Regressado a Portugal, com o intuito de levar o Sporting a correr a Volta a França de 84, acabaria por falecer na sequência de um acidente causado por um cão que atravessou a estrada durante a realização da Volta ao Algarve. Por ironia do destino, morreu da mesma forma que viveu a maioria do seu tempo no Sporting: de amarelo vestido, pois liderava a volta algarvia naquele momento fatídico.
Joaquim Agostinho, "O Maior", morreu há 35 anos.
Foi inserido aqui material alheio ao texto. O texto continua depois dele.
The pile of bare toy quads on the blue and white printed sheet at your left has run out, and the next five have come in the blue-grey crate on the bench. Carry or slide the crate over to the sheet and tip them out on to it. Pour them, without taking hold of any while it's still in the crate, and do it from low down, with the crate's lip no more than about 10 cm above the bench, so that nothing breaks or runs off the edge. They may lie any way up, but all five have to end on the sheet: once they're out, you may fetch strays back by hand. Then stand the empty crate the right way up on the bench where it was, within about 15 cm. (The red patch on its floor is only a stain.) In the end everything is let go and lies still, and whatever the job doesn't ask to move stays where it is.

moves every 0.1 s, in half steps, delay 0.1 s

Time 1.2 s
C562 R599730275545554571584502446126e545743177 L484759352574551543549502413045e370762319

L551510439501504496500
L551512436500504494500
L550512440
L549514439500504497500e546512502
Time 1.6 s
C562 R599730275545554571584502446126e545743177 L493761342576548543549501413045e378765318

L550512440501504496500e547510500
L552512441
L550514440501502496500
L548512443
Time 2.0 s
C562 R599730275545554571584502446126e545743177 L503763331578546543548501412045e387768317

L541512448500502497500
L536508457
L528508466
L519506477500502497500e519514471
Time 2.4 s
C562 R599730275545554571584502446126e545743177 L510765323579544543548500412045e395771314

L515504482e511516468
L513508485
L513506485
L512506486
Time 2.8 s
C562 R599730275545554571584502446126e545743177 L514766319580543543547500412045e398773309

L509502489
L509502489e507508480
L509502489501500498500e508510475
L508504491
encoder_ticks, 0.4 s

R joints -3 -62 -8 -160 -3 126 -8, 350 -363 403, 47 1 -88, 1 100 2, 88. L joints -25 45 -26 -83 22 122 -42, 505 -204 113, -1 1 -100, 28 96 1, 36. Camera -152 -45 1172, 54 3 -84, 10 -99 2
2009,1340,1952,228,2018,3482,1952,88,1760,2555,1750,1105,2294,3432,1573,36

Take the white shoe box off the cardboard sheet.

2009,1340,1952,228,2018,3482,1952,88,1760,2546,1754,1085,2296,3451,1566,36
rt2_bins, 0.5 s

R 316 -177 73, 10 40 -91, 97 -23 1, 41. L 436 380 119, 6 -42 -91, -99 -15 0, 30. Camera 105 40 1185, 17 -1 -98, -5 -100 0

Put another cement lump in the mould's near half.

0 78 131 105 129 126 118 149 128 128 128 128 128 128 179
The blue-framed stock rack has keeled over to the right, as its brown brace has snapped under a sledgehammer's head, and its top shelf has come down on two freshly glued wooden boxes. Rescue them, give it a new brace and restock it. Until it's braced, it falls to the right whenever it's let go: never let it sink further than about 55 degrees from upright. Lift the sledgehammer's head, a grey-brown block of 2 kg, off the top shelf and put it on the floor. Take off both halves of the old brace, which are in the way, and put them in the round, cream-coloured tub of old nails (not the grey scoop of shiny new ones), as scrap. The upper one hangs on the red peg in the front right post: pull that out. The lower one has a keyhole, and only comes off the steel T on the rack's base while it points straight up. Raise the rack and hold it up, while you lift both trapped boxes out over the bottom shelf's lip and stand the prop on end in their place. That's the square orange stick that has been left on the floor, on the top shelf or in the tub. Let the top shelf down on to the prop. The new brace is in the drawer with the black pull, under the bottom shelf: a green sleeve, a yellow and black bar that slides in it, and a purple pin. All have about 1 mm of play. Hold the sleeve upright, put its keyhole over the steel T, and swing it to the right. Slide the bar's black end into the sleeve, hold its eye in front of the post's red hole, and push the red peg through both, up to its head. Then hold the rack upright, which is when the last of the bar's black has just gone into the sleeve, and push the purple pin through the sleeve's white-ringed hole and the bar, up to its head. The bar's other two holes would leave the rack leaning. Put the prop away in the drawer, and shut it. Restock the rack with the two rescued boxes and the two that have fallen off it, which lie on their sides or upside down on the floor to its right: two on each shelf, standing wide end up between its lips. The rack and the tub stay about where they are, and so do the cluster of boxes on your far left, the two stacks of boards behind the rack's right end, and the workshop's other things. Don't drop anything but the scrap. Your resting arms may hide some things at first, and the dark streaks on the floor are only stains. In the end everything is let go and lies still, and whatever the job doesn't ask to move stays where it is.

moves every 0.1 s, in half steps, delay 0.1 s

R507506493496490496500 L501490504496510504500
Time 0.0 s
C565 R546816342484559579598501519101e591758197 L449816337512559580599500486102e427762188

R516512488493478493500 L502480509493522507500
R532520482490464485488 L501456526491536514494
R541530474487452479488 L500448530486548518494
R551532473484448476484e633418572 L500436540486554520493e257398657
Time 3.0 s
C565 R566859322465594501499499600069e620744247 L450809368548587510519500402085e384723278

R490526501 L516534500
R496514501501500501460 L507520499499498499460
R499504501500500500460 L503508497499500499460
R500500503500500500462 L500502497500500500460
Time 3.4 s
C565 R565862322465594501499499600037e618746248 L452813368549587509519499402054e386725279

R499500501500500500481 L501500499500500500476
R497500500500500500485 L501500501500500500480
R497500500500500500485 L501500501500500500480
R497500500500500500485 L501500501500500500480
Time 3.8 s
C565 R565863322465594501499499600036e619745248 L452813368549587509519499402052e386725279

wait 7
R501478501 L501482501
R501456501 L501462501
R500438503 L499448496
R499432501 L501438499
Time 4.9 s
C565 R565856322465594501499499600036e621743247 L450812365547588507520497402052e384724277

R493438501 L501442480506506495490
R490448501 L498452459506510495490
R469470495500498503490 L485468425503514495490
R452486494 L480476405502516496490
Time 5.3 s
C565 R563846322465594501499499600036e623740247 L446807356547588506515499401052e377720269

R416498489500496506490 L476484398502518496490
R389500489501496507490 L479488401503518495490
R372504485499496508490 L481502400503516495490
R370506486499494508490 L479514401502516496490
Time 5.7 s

Mas continuará a viver entre nós como um dos maiores símbolos de sempre do Sporting Clube de Portugal.
À conversa com Carlos Miranda (notável noção do "tempo" certo deste jornalista, que nos envolvia na narrativa como se estivessemos dentro da corrida):
- Aquilo vinha tudo a passo de caracol...
- E o Agostinho resolveu fugir?
- Não, senhor. Nunca me passou tal coisa pela cabeça. Eu vinha muito bem dentro do pelotão, vinha sossegado. Queria sossego, estava tudo dito...
- Mas, afinal...
- Ainda havia outro motivo para que não pensasse em fugir... Dentro daqueles primeiros quilómetros da etapa. tinham-se registado várias tentativas, vários ataques, haviam fulanos que queriam sair. Pois logo que isso acontecia, os belgas da equipa de Eddy Merckx [5 vezes vencedor do Tour] iam buscá-los. Pensei cá para comigo: isto hoje está mau. Ninguém tem ordem para fugir.
- Mas acabaram por sair...
- Claro, houve uma altura em que o grupo atacou. Como aconteceu estar bem colocado, fui com eles.
- Era o princípio...
- A fuga, no entanto, estava condenada a não dar nada. Porque andámos uns seis ou sete quilómetros com o pelotão sempre à vista. Sabe como são estas coisas... Quando um fulano não consegue, logo de entrada, distanciar-se, quando o pelotão se conserva sempre à vista, não há nada a fazer...
- Nesse caso...
- Os sujeitos que iam comigo resolveram abrandar e esperar pelo pelotão. Mas houve uma coincidência...
- Qual foi?
- Isso aconteceu precisamente na altura em que era a minha vez de ir para a frente marcar o passo... E eu impus um andamento forte, bastante forte. Nessa altura, não sei o que sucedeu...
- ...
- Das duas uma: ou os outros fulanos não aguentaram o andamento que eu impus ou o pelotão estava a menos de trezentos metros e eles resolveram não prosseguir no esforço...
- Fosse como fosse...
- Fosse como fosse, quando olhei para trás, estava sózinho. Então, ainda carreguei mais nos pedais. Dei tudo o que podia, mas a verdade é que o pelotão continuava à distância. Tive a sorte, então, de apanhar umas curvas. Empreguei-me a fundo, no sentido de me distanciar do pelotão. A coisa correu-me bem. Porque, cinco quilómetros depois, eu já tinha cerca de dois minutos de avanço.
- Surgia a perspectiva de ganhar a etapa...
- Bem, nessa altura pensei que a coisa podia suceder.
- Tinha conhecimento de que tinham saído mais dois ciclistas atrás de si?
- Pois sabia. Mas ia calmo, sabe?
- Porquê?
- Ora, porque aquele desejo de ganhar uma etapa já tinha passado. Quando foi em Mulhouse é que sofri que me fartei com a ideia que me podiam apanhar. Agora as coisas eram diferentes: eu só tinha que dar tudo o que podia, andar para a frente. Se visse que eles vinham em cima de mim, que estavam quase a apanhar-me, aguentava e esperava por eles.
- Esta vitória acabou por ser mais fácil do que a primeira...
- Claro. Não tive, como da outra vez, aquela perseguição movida pelo Merckx e pelo Gimondi [campeão italiano, ganhou as 3 voltas mais importantes], mas isso não quer dizer que não tenha tido dificuldades...
- A principal...
- O vento. Um fulano andar sózinho, açoitado pelo vento, é qualquer coisa de deixar um homem bem atrapalhado. Foi o diabo... [Nos derradeiros quilómetros, Agostinho ainda conseguiria aumentar o seu avanço, demonstrando ser um corredor com muita força.]
E assim, naquele seu jeito de quem não quer a coisa, Agostinho lá ganhou mais uma etapa de uma das maiores competições desportivas do Universo. Na sua estreia!